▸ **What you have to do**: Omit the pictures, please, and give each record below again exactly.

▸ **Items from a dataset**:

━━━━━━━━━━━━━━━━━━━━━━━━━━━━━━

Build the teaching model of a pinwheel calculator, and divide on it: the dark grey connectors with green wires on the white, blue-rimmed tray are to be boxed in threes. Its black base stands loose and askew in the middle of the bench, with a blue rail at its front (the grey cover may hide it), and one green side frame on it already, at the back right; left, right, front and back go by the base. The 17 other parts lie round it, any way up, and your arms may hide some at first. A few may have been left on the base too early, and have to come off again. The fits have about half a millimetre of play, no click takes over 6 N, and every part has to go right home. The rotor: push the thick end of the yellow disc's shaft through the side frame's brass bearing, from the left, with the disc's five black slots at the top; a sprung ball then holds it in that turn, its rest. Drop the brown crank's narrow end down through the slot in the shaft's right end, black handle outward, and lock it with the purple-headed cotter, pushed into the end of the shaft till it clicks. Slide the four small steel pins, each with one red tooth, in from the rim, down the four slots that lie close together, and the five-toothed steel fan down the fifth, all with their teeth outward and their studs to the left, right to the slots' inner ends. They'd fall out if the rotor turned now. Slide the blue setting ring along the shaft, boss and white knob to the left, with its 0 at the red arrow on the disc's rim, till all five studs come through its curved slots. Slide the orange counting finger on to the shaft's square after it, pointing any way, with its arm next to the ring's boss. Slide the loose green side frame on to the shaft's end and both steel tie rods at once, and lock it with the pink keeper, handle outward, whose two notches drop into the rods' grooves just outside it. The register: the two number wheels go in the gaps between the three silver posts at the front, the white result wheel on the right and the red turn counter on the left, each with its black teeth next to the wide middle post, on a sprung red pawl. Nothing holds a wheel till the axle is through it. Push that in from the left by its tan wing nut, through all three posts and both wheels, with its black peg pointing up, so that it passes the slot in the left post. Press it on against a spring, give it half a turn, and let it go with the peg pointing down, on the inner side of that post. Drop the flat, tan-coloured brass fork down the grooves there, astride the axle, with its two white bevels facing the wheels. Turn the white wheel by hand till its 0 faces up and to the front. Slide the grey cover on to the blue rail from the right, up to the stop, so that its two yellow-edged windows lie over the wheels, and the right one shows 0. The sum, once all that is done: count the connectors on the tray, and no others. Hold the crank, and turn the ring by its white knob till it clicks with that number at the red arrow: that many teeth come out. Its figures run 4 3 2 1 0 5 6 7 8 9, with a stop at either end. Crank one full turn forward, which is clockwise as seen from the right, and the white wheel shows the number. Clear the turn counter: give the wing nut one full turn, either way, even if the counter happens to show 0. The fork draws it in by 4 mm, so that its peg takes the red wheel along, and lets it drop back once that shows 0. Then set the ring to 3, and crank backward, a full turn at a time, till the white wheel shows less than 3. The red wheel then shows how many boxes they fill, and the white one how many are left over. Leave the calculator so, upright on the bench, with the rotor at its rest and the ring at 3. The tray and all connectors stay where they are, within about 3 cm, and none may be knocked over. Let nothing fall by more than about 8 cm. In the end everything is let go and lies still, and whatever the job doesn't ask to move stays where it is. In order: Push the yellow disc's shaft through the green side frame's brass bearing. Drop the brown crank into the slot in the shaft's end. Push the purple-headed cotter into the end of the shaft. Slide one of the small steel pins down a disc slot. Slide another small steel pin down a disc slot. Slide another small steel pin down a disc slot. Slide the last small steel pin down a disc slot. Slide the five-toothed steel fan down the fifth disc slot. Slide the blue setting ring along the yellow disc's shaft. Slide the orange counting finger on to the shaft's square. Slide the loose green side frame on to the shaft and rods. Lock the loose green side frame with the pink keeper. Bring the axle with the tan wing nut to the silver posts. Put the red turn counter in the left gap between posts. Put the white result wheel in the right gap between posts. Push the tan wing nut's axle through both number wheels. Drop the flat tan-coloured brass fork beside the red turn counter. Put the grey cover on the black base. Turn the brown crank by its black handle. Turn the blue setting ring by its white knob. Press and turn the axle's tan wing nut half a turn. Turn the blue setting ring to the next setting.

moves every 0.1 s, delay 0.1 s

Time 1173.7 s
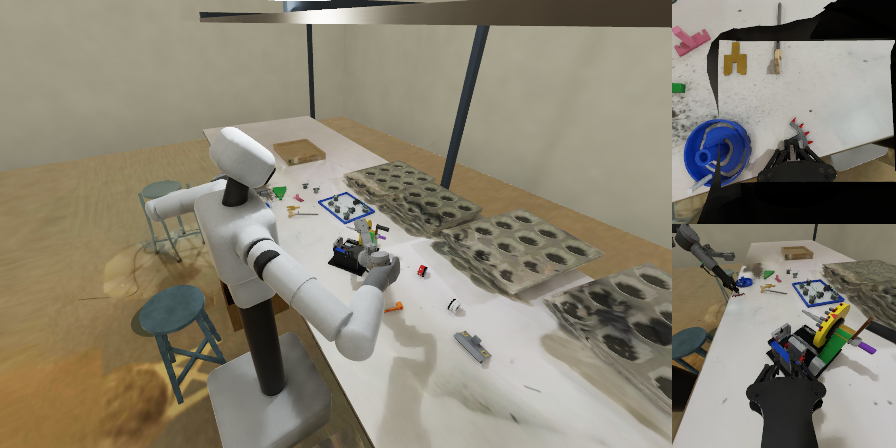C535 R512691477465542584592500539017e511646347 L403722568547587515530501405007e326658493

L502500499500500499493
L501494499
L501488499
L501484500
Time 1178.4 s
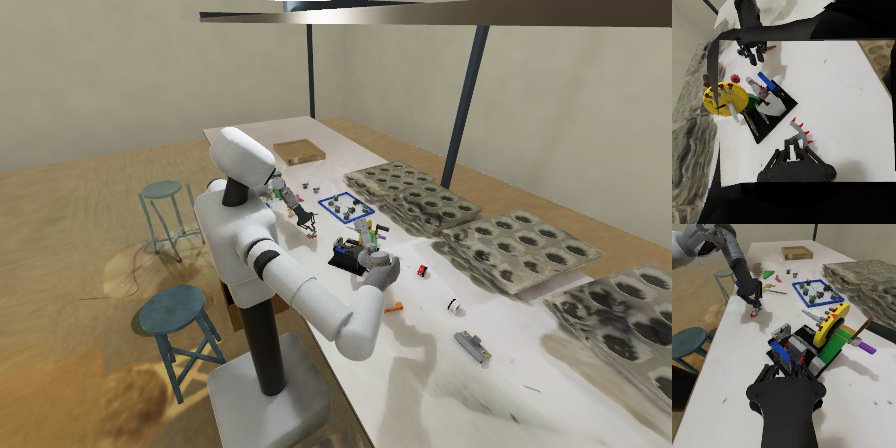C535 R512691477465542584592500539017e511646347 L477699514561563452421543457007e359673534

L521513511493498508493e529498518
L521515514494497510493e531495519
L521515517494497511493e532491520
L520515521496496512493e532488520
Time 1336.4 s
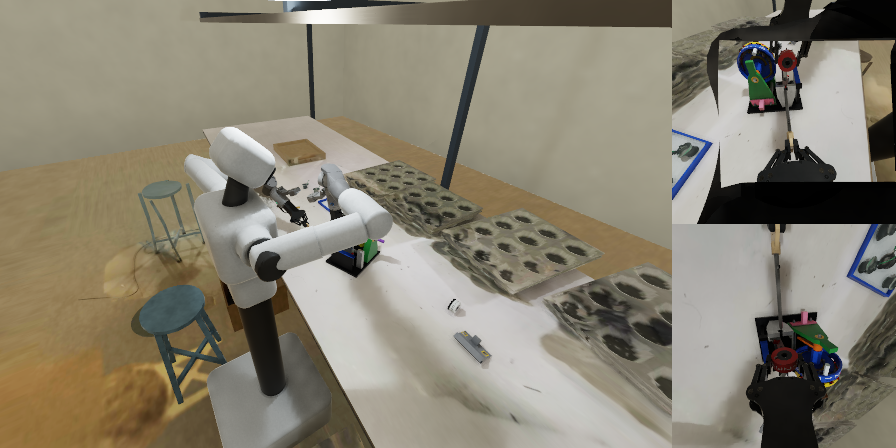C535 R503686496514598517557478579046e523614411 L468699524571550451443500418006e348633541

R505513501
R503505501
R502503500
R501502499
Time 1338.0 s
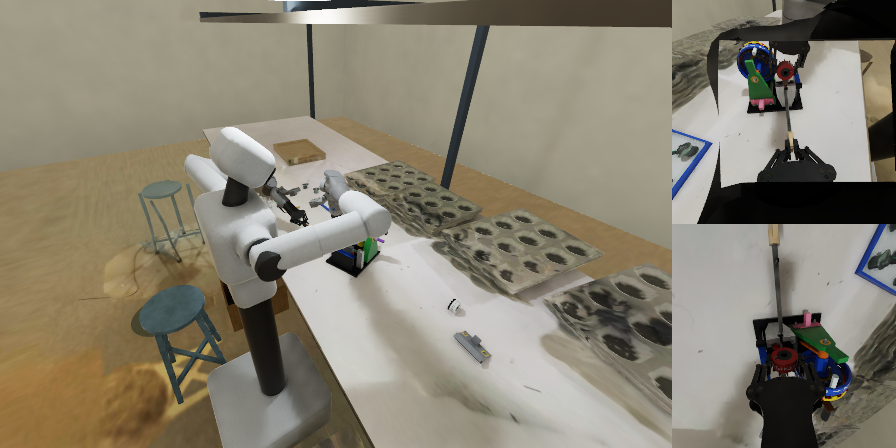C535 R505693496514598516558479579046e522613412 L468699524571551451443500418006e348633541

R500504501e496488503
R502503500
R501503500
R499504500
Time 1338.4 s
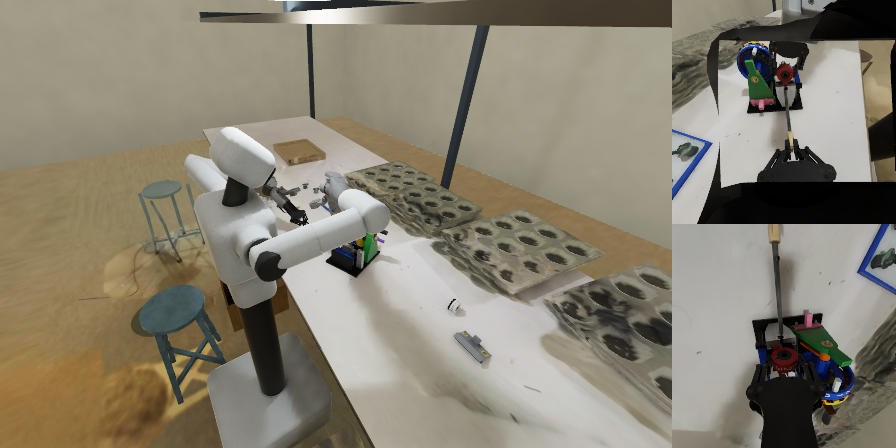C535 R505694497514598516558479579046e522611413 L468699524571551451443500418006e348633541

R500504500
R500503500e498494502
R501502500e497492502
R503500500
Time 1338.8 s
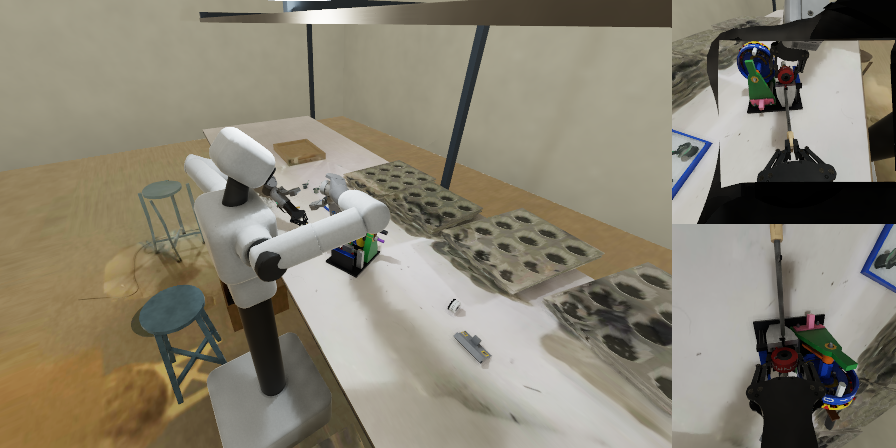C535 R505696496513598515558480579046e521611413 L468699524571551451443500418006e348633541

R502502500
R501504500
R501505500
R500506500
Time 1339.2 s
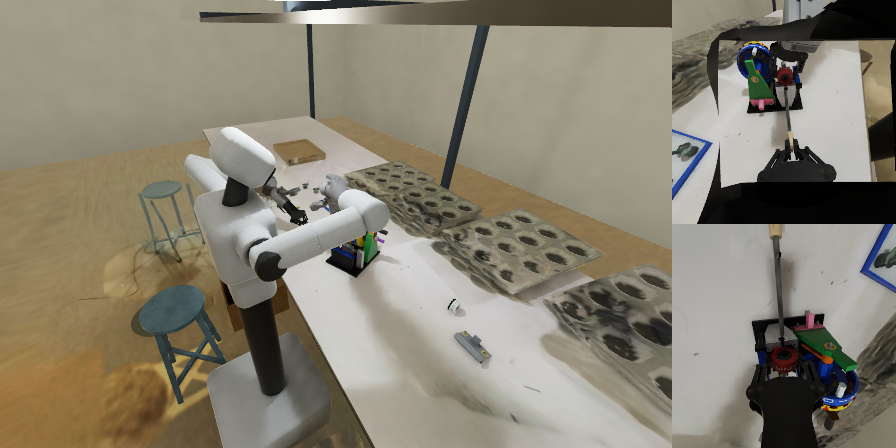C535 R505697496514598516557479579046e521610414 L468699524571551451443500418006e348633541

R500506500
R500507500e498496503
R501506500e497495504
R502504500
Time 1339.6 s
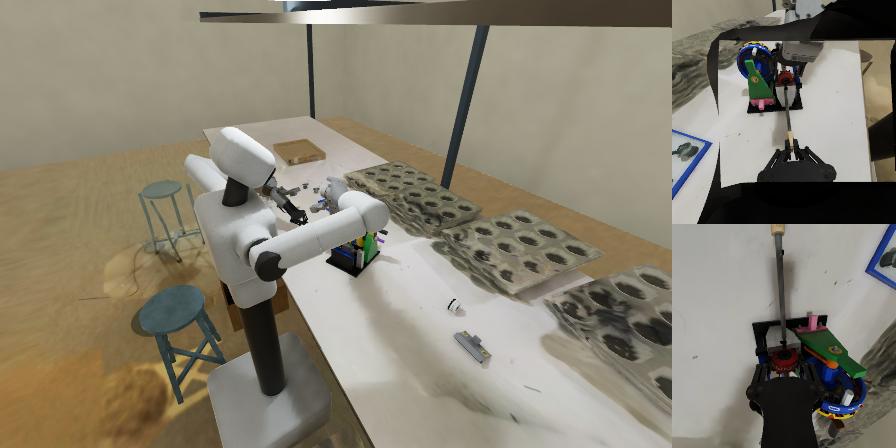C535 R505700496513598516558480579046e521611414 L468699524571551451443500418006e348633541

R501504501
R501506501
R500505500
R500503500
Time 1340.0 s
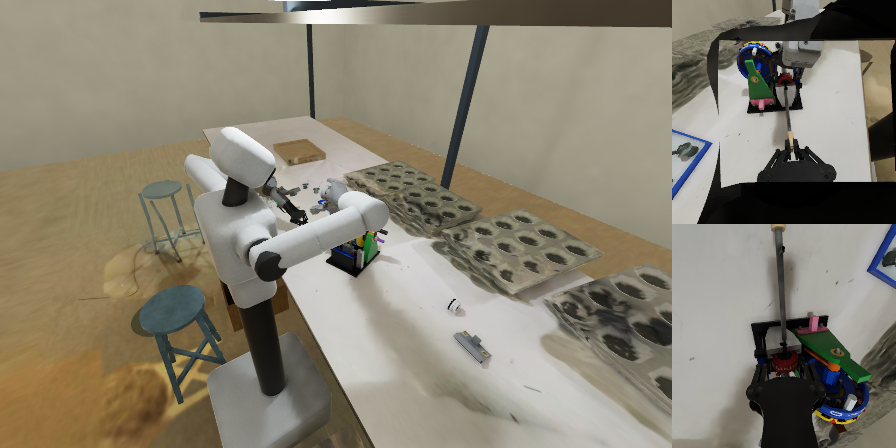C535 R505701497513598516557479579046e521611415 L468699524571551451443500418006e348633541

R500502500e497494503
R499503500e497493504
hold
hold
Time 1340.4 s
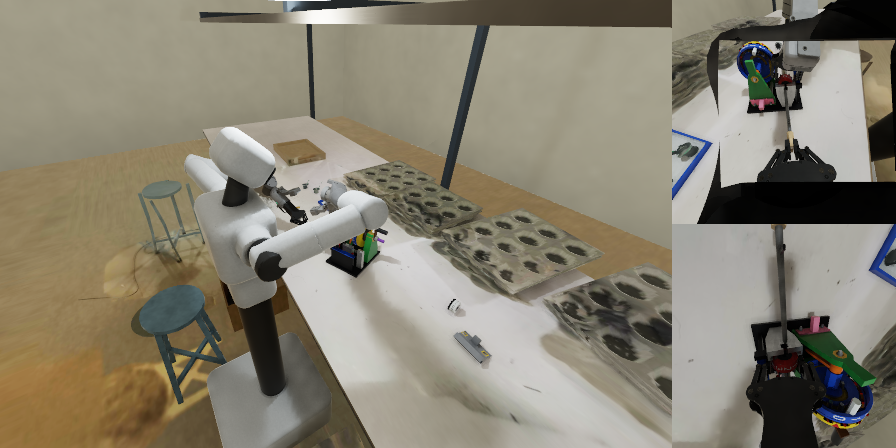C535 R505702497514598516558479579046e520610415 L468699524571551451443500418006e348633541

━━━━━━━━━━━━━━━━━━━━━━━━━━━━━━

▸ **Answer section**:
Build the teaching model of a pinwheel calculator, and divide on it: the dark grey connectors with green wires on the white, blue-rimmed tray are to be boxed in threes. Its black base stands loose and askew in the middle of the bench, with a blue rail at its front (the grey cover may hide it), and one green side frame on it already, at the back right; left, right, front and back go by the base. The 17 other parts lie round it, any way up, and your arms may hide some at first. A few may have been left on the base too early, and have to come off again. The fits have about half a millimetre of play, no click takes over 6 N, and every part has to go right home. The rotor: push the thick end of the yellow disc's shaft through the side frame's brass bearing, from the left, with the disc's five black slots at the top; a sprung ball then holds it in that turn, its rest. Drop the brown crank's narrow end down through the slot in the shaft's right end, black handle outward, and lock it with the purple-headed cotter, pushed into the end of the shaft till it clicks. Slide the four small steel pins, each with one red tooth, in from the rim, down the four slots that lie close together, and the five-toothed steel fan down the fifth, all with their teeth outward and their studs to the left, right to the slots' inner ends. They'd fall out if the rotor turned now. Slide the blue setting ring along the shaft, boss and white knob to the left, with its 0 at the red arrow on the disc's rim, till all five studs come through its curved slots. Slide the orange counting finger on to the shaft's square after it, pointing any way, with its arm next to the ring's boss. Slide the loose green side frame on to the shaft's end and both steel tie rods at once, and lock it with the pink keeper, handle outward, whose two notches drop into the rods' grooves just outside it. The register: the two number wheels go in the gaps between the three silver posts at the front, the white result wheel on the right and the red turn counter on the left, each with its black teeth next to the wide middle post, on a sprung red pawl. Nothing holds a wheel till the axle is through it. Push that in from the left by its tan wing nut, through all three posts and both wheels, with its black peg pointing up, so that it passes the slot in the left post. Press it on against a spring, give it half a turn, and let it go with the peg pointing down, on the inner side of that post. Drop the flat, tan-coloured brass fork down the grooves there, astride the axle, with its two white bevels facing the wheels. Turn the white wheel by hand till its 0 faces up and to the front. Slide the grey cover on to the blue rail from the right, up to the stop, so that its two yellow-edged windows lie over the wheels, and the right one shows 0. The sum, once all that is done: count the connectors on the tray, and no others. Hold the crank, and turn the ring by its white knob till it clicks with that number at the red arrow: that many teeth come out. Its figures run 4 3 2 1 0 5 6 7 8 9, with a stop at either end. Crank one full turn forward, which is clockwise as seen from the right, and the white wheel shows the number. Clear the turn counter: give the wing nut one full turn, either way, even if the counter happens to show 0. The fork draws it in by 4 mm, so that its peg takes the red wheel along, and lets it drop back once that shows 0. Then set the ring to 3, and crank backward, a full turn at a time, till the white wheel shows less than 3. The red wheel then shows how many boxes they fill, and the white one how many are left over. Leave the calculator so, upright on the bench, with the rotor at its rest and the ring at 3. The tray and all connectors stay where they are, within about 3 cm, and none may be knocked over. Let nothing fall by more than about 8 cm. In the end everything is let go and lies still, and whatever the job doesn't ask to move stays where it is. In order: Push the yellow disc's shaft through the green side frame's brass bearing. Drop the brown crank into the slot in the shaft's end. Push the purple-headed cotter into the end of the shaft. Slide one of the small steel pins down a disc slot. Slide another small steel pin down a disc slot. Slide another small steel pin down a disc slot. Slide the last small steel pin down a disc slot. Slide the five-toothed steel fan down the fifth disc slot. Slide the blue setting ring along the yellow disc's shaft. Slide the orange counting finger on to the shaft's square. Slide the loose green side frame on to the shaft and rods. Lock the loose green side frame with the pink keeper. Bring the axle with the tan wing nut to the silver posts. Put the red turn counter in the left gap between posts. Put the white result wheel in the right gap between posts. Push the tan wing nut's axle through both number wheels. Drop the flat tan-coloured brass fork beside the red turn counter. Put the grey cover on the black base. Turn the brown crank by its black handle. Turn the blue setting ring by its white knob. Press and turn the axle's tan wing nut half a turn. Turn the blue setting ring to the next setting.

moves every 0.1 s, delay 0.1 s

Time 1173.7 s
C535 R512691477465542584592500539017e511646347 L403722568547587515530501405007e326658493

L502500499500500499493
L501494499
L501488499
L501484500
Time 1178.4 s
C535 R512691477465542584592500539017e511646347 L477699514561563452421543457007e359673534

L521513511493498508493e529498518
L521515514494497510493e531495519
L521515517494497511493e532491520
L520515521496496512493e532488520
Time 1336.4 s
C535 R503686496514598517557478579046e523614411 L468699524571550451443500418006e348633541

R505513501
R503505501
R502503500
R501502499
Time 1338.0 s
C535 R505693496514598516558479579046e522613412 L468699524571551451443500418006e348633541

R500504501e496488503
R502503500
R501503500
R499504500
Time 1338.4 s
C535 R505694497514598516558479579046e522611413 L468699524571551451443500418006e348633541

R500504500
R500503500e498494502
R501502500e497492502
R503500500
Time 1338.8 s
C535 R505696496513598515558480579046e521611413 L468699524571551451443500418006e348633541

R502502500
R501504500
R501505500
R500506500
Time 1339.2 s
C535 R505697496514598516557479579046e521610414 L468699524571551451443500418006e348633541

R500506500
R500507500e498496503
R501506500e497495504
R502504500
Time 1339.6 s
C535 R505700496513598516558480579046e521611414 L468699524571551451443500418006e348633541

R501504501
R501506501
R500505500
R500503500
Time 1340.0 s
C535 R505701497513598516557479579046e521611415 L468699524571551451443500418006e348633541

R500502500e497494503
R499503500e497493504
hold
hold
Time 1340.4 s
C535 R505702497514598516558479579046e520610415 L468699524571551451443500418006e348633541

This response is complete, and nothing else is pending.